Simultaneously, international research has found that candidate-centric electoral systems are disadvantageous to women’s political representation (Thames and Williams 2010) and systems that cultivate clientelism, personalism and localism benefit male candidates, particularly in terms of campaign fundraising (Ballington 2003). Women are underrepresented in Irish politics - currently just 23 percent of the members of Dáil Éireann (lower house of parliament) and 25 percent of local councillors are women. To address the political underrepresentation of women, Ireland adopted a legislative party-based gender quota for national elections that came into effect in 2016, creating new opportunities for women, but in challenging the masculine norm that has traditionally defined Irish politics, it also has given rise to resistance.

Political Violence

Political violence occurs “when the goal of the violence is to affect political integrity and when the means by which the violence is conducted also violates the personal integrity of individuals involved in politics. Personal integrity can be violated by a range of acts and may be broadly categorised into physical and psychological violence (i.e. intimidation and threats) and can take place in the public or private sphere. Both forms of violence may have sexual connotations” (Bjarnegård 2018:690).

 

 

The Irish case-study

The survey population (2,141) consisted of any individual who contested the 2019 local elections or the 2020 general election in Ireland. The survey was conducted online. Research participants were invited to participate via email (where email address was known) or through a letter to their home address which contained a QR code to the survey. 362 usable responses were returned for a response rate of 16.9 percent. Women consisted of 38 percent of respondents which contrasts with 28 percent of the actual population, indicating a higher level of interest in the topic of the survey among female candidates.

Survey respondents were asked about their experiences of political violence during the election campaign. Those who were elected were also asked to share any experiences they had encountered while serving in office. Most questions were closed-ended and focused on occurrences of 1) degrading talk or false rumours; 2) threats; 3) physical violence; and 4) property destruction. Respondents were also asked whether someone associated with them had experienced any form of intimidation because of their connection with the respondent.

What does political violence look like in Ireland?
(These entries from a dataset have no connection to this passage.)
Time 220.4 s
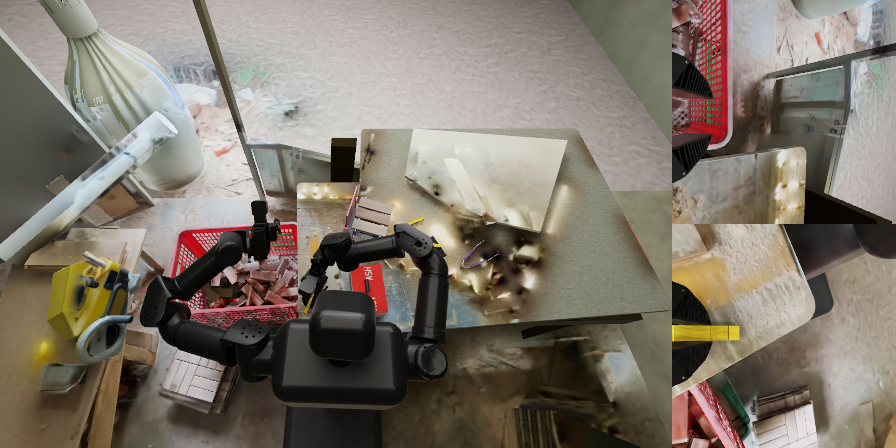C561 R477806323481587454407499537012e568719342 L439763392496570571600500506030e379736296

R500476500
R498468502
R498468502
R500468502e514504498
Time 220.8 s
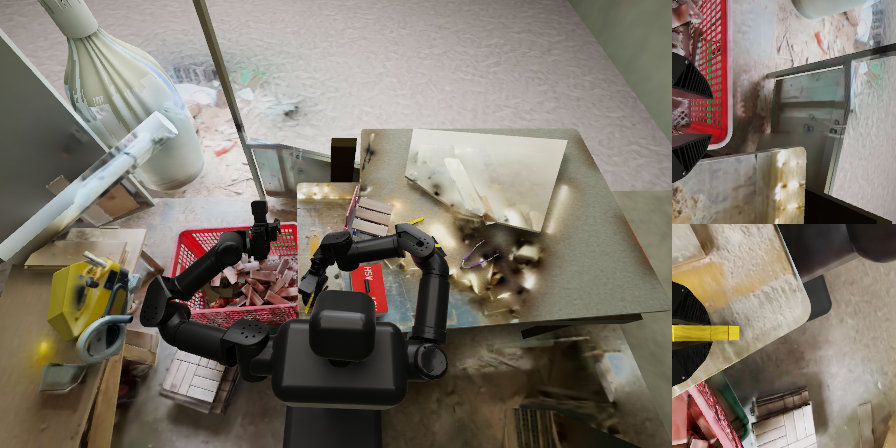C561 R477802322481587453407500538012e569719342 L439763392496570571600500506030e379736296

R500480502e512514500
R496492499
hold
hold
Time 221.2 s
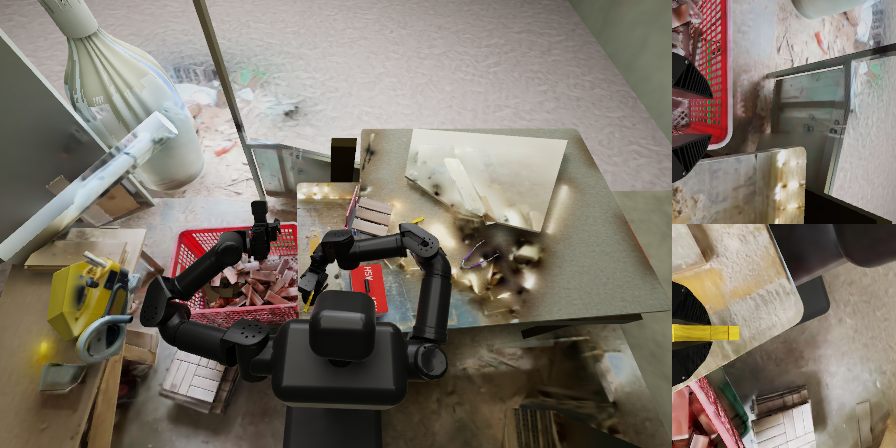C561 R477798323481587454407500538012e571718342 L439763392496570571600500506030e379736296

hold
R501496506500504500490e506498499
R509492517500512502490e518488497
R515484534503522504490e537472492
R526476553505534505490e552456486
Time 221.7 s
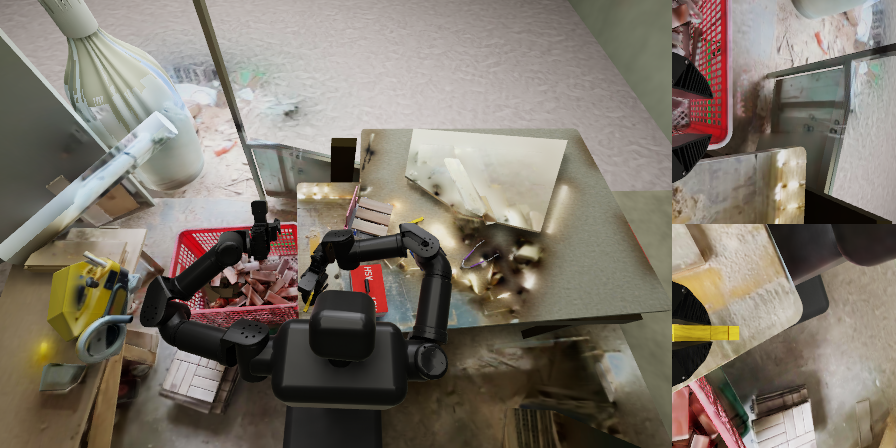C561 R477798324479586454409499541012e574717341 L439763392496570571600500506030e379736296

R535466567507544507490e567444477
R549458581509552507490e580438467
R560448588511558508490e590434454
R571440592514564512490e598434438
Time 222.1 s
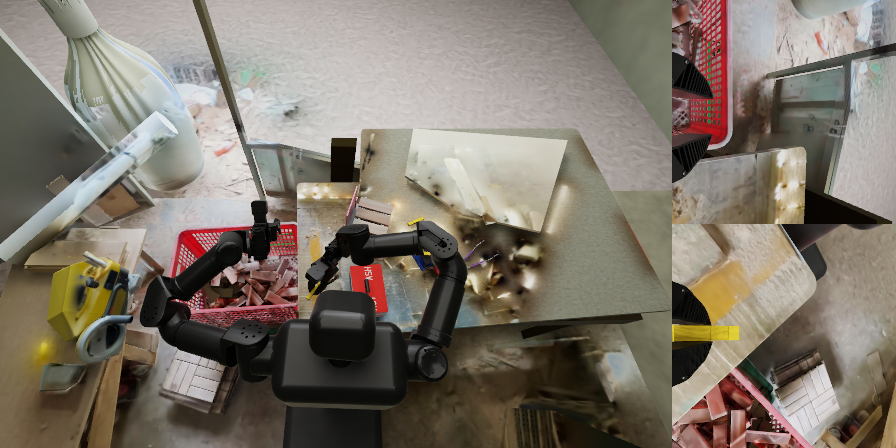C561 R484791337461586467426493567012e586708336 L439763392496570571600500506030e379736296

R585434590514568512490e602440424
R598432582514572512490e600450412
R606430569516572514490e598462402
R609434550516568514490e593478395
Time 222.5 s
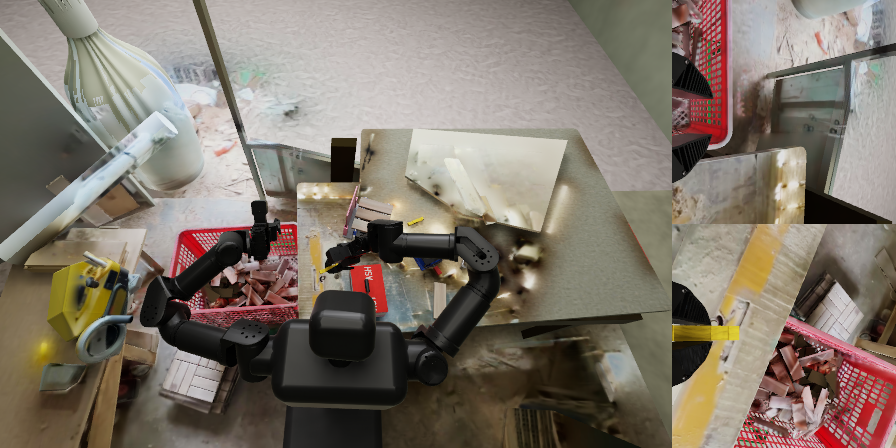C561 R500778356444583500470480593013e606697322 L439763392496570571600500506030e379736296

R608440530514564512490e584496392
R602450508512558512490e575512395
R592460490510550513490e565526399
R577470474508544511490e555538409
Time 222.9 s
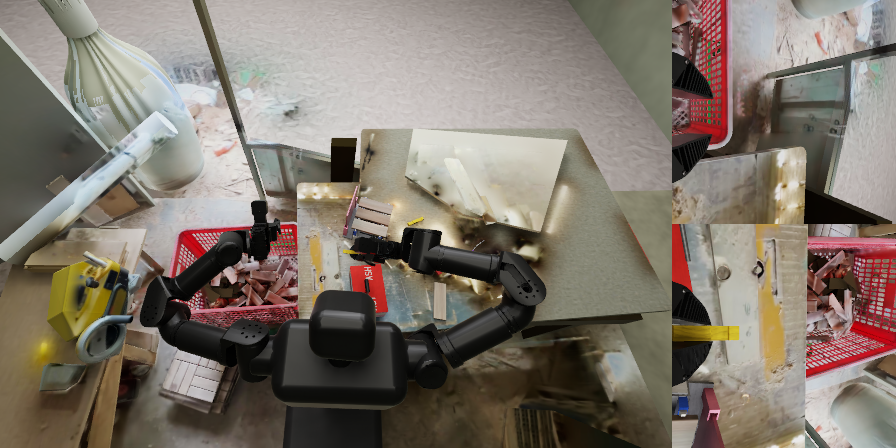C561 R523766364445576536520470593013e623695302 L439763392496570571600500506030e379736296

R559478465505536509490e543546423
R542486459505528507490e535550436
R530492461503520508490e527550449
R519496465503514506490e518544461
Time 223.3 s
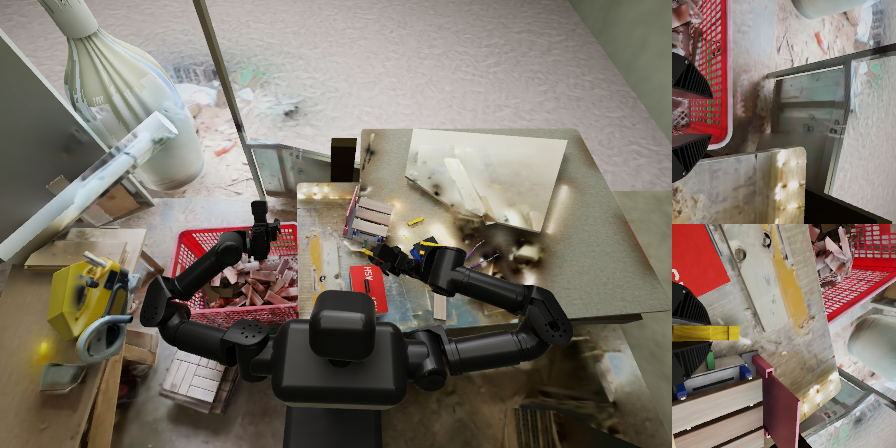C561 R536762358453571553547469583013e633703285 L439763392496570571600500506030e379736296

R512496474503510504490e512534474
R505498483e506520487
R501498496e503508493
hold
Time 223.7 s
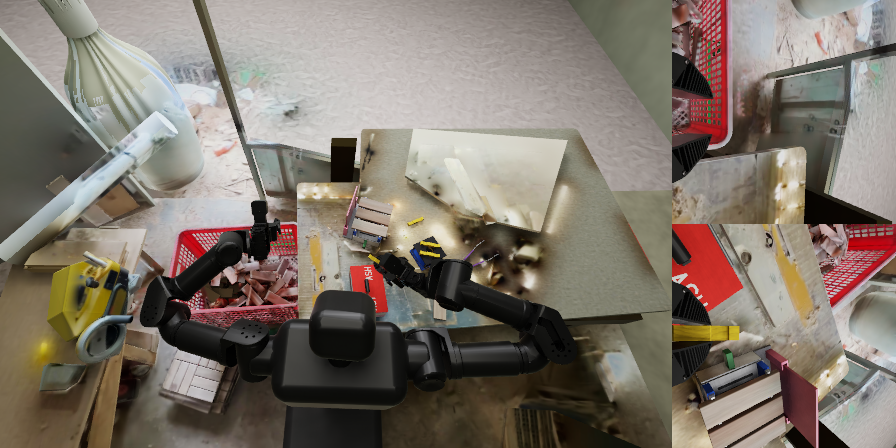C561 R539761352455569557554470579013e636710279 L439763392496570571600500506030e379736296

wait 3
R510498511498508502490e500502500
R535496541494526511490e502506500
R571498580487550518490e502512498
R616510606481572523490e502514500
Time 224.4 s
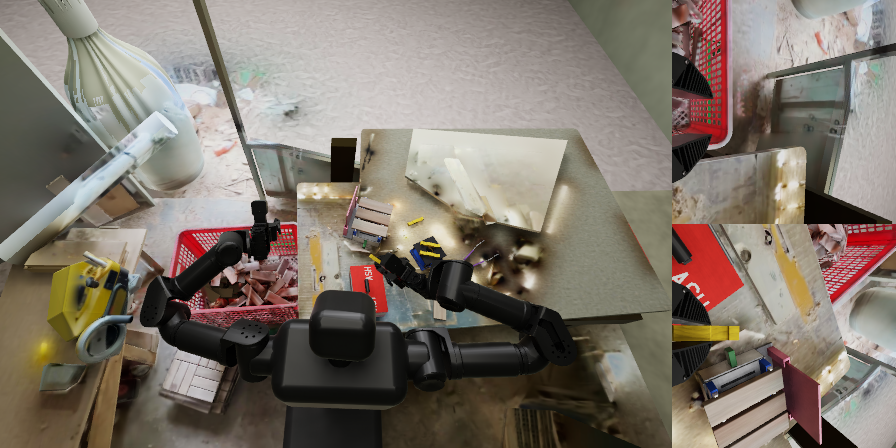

When asked if violence and intimidation is a normal part of politics in Ireland, of those surveyed, 15.6 percent said ‘yes, it is part of politics’; 51.7 percent said ‘no, but it happens sometimes’; and 32.7 percent said ‘no, it is not a normal part of politics’. Overall, 75 percent of respondents have experienced at least one form of political violence, with most respondents experiencing two forms. While physical violence is uncommon (10.2 percent), some 67 percent of respondents have been subjected to degrading talk and false rumours, 36 percent have been threatened, 27 percent have experienced the destruction of property and 33 percent recall their associates being intimidated. On the whole, those running in the 2019 local election were less likely to experience violence than their counterparts contesting the 2020 general election. The table above presents data on how often respondents who experienced political violence encountered different forms of violence.

For people who were subjected to degrading talk or false rumours, these were sexual in nature in 40 percent of cases. For those who experienced threats, a quarter were sexual in nature. While instances of physical violence are low, when it occurs, it is typically non-sexual in nature (82.9 percent).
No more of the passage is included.